The Port of Miami reported $630,000 in lost revenue from user-docking fees from cruise ships, port spokesman Juan Kuryla said. Because police and protestors impeded roadway access, eight cruise ships were rerouted to Broward County’s Port Everglades, he said, although cargo shipments flowed despite minor delays.

Companies at the Port of Miami were able to make all their shipments and did not have to divert ships to other ports but faced extra congestion and delays, he said.

"It did cause some backups, but they were able to eventually get to the port," said Mr. Kuryla.

Shippers compared the delays to those caused by the annual Grand Prix of the Americas auto race in city streets next to the Port of Miami. They cited such events as a disadvantage in using a downtown port.

"Because of the port’s location, sometimes these events occur," said Bruce Brecheisen, vice president at shipping firm Seaboard Marine. "There were some problems with getting cargo in and out of the port. It was a strain, but it was bearable."

At the peak of protests Nov. 21, the first day of trade talks among ministers at Hotel InterContinental Miami, several thousand protesters marched through the streets to the hotel and to rallies at Bayfront Park, prompting multiple closures of nearby Port Boulevard for 10- to 20-minute intervals, Mr. Brecheisen and Mr. Kuryla said.

"Those 10- to 20-minute delays on Thursday were pretty continuous," said Mr. Brecheisen. "It was a little more frustrating in that we did not know when the closings were going to occur."

More trucks than normal had to pass through x-ray machines at the port, and there was an extra security checkpoint at the entrance.

All Seaboard Marine employees reported to work that week, Mr. Brecheisen said, but some had to stay late because of backups and others were sent to off-port locations.

Many area companies kept its workers out of the area. BankAtlantic activated a contingency plan to move its workers elsewhere and Wachovia Securities kept a skeleton crew at its office at 200 S Biscayne Blvd., moving the rest outside the city.

Bayside Marketplace – with more than 100 retail, restaurant and entertainment vendors – closed for the week of the FTAA events, barricaded behind a chainlink fence because of its proximity to rallies at Bayfront Park. Officials from Rouse, the company that owns Bayside, were unavailable for comment.

Mr. Nottingham said November’s inconveniences might pay off in the long run if jobs are created with an FTAA pact and the location of a trade headquarters in Miami.

In trying to avoid property damage from demonstrators, millions of dollars in tax money was spent on police protection.
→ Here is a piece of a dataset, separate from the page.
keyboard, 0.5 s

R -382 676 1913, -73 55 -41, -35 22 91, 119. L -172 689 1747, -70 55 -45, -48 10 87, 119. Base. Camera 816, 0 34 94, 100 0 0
During a press event at the InterContinental on Nov. 21, Chuck Cobb, chairman of Florida FTAA Inc., said the events cost $15 million to stage.

Congress contributed $8.5 million to support thousands of law-enforcement officers from about 40 departments statewide who helped prevent significant vandalism and rioting during the week of the trade talks.
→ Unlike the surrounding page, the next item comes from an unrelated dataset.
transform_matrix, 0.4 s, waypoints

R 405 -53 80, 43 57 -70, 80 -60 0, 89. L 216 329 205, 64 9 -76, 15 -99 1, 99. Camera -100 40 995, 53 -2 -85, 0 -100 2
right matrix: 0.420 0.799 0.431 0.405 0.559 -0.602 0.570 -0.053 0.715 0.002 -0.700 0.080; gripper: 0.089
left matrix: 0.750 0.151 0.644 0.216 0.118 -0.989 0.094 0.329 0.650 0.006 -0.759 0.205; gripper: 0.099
The funding was tucked into the $87 billion spending bill used to rebuild Iraq and Afghanistan and had been added by Sen. Bob Graham and Bill Nelson.

Local organizers as well as federal agencies feared a repeat of the demonstrations seen during the 1999 meeting of the World Trade Organization in Seattle. According to the office of Sen. Bob Graham, those demonstrations cost state and local government more than $17 million.
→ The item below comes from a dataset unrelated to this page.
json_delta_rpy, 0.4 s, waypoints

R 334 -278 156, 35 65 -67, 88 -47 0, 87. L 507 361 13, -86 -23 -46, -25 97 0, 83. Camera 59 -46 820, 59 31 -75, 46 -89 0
Damage to downtown Seattle businesses cost $3 million, and 92 protesters and bystanders and 56 police were injured, according to a May 13 report from the US General Accounting Office. The office also said the Seattle meetings were severely underbudgeted at $9 million.

Private contributions to the Miami ministerial meetings totaled $1.68 million, according to Miami-Dade County documents dated Nov. 10.

General Motors donated the largest amount, $250,000. At the Hyatt Regency Miami, site of the Americas Business Forum, where more than 800 business leaders from more than 34 countries made recommendations for the treaty, the automaker had a prominent display promoting its newest vehicle.

Of 49 private sponsors listed, major donors included Pepsi and FedEx, giving $150,000 each, and Florida FTAA, the Miami team lobbying for the headquarters, $100,00.